So yeah, I I don't think the argument has much merit. But it's certainly not taking seriously uh the position on personhood, the positions on installment, the the anthropology of the Hebrew Bible. Uh, and I think once we get to the New Testament, I think the best you can do is say, well, John the Baptist was a person when he leapt in the womb, which would be a postquickening personhood, which would agree with uh the the three main kind of philosophical positions on ensulment that had happened at conception, which was the um Epicurian/Pythagorean position that had occurred when the fetus was fully formed, which is the Arisatelian position, and that it occurred when the baby was born and made contact with the outside air, which is the stoic position. And so in the Bible, the best you can do is basically the Roie Wade position that around 20 weeks or so, that's where viability kicks in and and that's where um the fetus becomes a person. And I just I I don't see much thoughtful engagement with uh the Bible as a whole or in its constituent parts on the part of of folks arguing that uh abortion is condemned in the in the Bible. And I'm sorry I ramble an awful lot. I hope you're you're I figured that out by now.
>> No, I love it. Um, I think uh the really one of the really big pictures that I take away from that is what you say repeatedly in the book is that we always negotiate with the Bible. And one of the things that I thought that really jumped out at me as I was reading is that even the editors of the Hebrew Bible are negotiating with the Bible. Like they're already doing that, too. Um, on two really big issues. One, the issue of child sacrifice and the second the issue of whether God had a wife. Both like super super interesting. Um, can we talk about those two arguments? I know you've made them a lot on on your TikTok as well, but um, why don't we start with child sacrifice? Like, is child sacrifice in the Bible? That's probably shocking to a lot of people.
>> I mean, within the Jewish and the Christian traditions, child sacrifice is central >> to uh to the whole project like what is Jesus if not a child who was sacrificed?
and uh and the uh the yakada, the the tradition of of Abraham being commanded to sacrifice his child Isaac. Uh in the story as it comes down to us, Isaac isn't sacrificed. However, there are medieval and even ancient Jewish traditions that were like it kind of seems like maybe he was sacrificed or they say he definitely was sacrificed and spent two or three years in heaven before being plopped back down on earth.
uh or you know the the uh the ashes were strewn about the grasses and the dew of the grass mixed with the ashes and and Isaac was reconstituted because when you when you look at the story it it is kind of emphasized um that Abraham and Isaac went on and they they went up the mountain and the two of them traveled and the two of them did this and and then at the end it says so Abraham returned to his young men his naim, his his servants, and uh it's like, well, two went up, only one came down uh in at least in the the narrative. Um so so child sacrifice is obviously a big part of what's going on here. But when we look throughout the Bible, there is this abhorance of child sacrifice. But when we look at the end of Exodus 22, we see this weird command where it says um your your firstborn uh the the males who open the womb uh you will give to me. You will do the same with the firstborn of uh your cattle and your your oxen.
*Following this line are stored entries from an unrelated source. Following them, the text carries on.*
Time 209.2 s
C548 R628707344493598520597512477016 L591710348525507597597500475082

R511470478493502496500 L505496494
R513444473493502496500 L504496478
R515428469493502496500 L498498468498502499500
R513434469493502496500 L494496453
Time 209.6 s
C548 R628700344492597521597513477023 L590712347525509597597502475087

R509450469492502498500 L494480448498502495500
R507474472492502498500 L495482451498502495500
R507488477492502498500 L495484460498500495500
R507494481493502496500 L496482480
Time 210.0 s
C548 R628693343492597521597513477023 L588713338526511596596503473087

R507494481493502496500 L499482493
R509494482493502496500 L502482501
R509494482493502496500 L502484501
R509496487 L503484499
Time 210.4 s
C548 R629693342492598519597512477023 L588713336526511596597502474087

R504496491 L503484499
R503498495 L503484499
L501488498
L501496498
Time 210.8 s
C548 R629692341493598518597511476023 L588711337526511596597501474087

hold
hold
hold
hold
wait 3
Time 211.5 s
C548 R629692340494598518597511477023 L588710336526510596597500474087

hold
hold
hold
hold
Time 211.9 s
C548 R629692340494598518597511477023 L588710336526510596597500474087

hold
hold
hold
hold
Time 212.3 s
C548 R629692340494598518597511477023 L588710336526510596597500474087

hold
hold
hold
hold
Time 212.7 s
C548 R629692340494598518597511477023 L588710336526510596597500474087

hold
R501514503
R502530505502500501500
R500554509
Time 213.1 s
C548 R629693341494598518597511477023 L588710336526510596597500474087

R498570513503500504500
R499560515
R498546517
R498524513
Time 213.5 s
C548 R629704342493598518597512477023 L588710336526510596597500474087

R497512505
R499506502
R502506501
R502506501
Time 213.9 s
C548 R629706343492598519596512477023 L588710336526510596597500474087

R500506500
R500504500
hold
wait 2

And in the reference to the animals, it very clearly has to do with sacrifice.
It seems like that's what's going on with the firstborn child as well. and and but the covenant code doesn't dwell on this. It just moves right on um past that, which is enigmatic to say the least. But then we've got another reference in uh Exodus 13 and another in Exodus 34 to the idea of um redeeming the child. So, it's kind of like the firstborn is on the way to sacrifice, but then no, just kidding. We're going to we're going to take a hard left and we're going to redeem the child. uh you're going to pay some money for it. And then we've got a few other passages in Numbers where it's either redemption or the idea is to give the child to me is God demanding children for the priesthood. So that you're committing your firstborn to the priesthood.
And and what's peculiar is that even in I would argue along with I'm going to hopefully I'm going to find out that it's the majority of scholars. I could be wrong about this, but definitely a representative. Yeah, >> definitely a representative portion of scholars believe that Exodus 13 and Exodus 34 are coming from long after Exodus 22 and are negotiating with it and are saying, "Oh, we this is this is a little uncomfortable. So, let's add another layer on to it and say, "Haha, just kidding.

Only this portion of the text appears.